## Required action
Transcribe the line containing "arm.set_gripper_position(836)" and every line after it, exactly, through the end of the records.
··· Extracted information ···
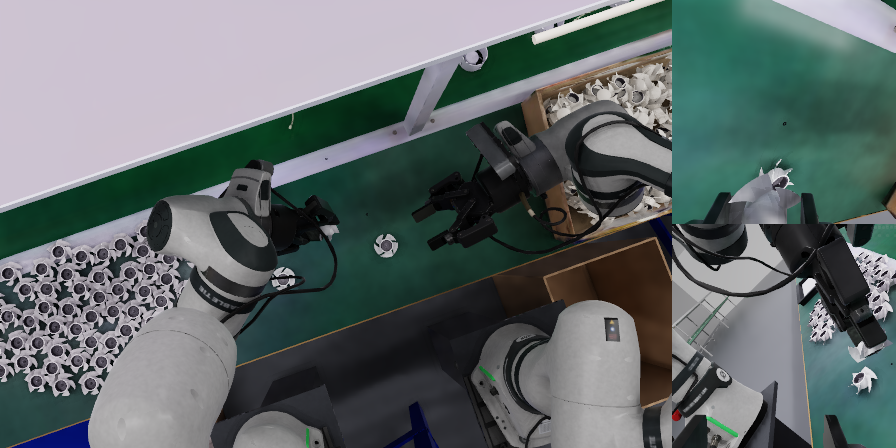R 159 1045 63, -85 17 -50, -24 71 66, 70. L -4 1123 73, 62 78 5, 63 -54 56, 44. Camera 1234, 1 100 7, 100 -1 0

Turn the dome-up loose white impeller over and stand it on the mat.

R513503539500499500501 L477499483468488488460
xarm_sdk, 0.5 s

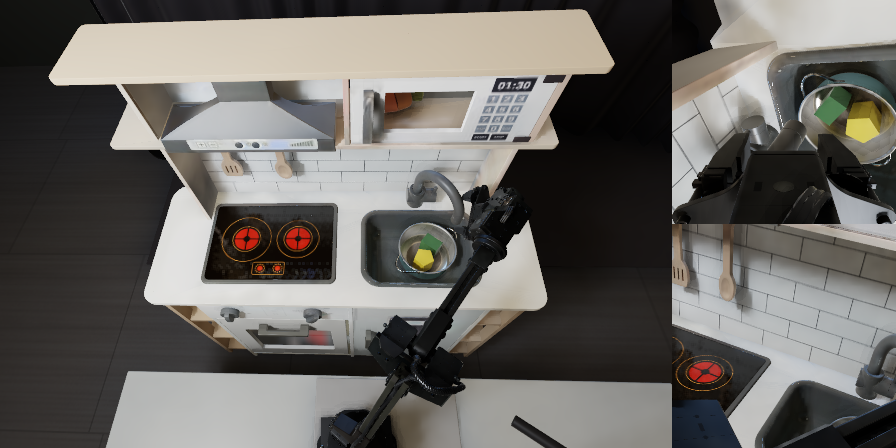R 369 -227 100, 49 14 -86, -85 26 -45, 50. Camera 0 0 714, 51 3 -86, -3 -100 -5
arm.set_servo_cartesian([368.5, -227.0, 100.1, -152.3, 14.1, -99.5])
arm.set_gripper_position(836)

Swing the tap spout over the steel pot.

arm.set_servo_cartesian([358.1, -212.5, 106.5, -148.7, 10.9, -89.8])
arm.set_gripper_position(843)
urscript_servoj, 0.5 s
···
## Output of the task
arm.set_gripper_position(836)

Swing the tap spout over the steel pot.

arm.set_servo_cartesian([358.1, -212.5, 106.5, -148.7, 10.9, -89.8])
arm.set_gripper_position(843)
urscript_servoj, 0.5 s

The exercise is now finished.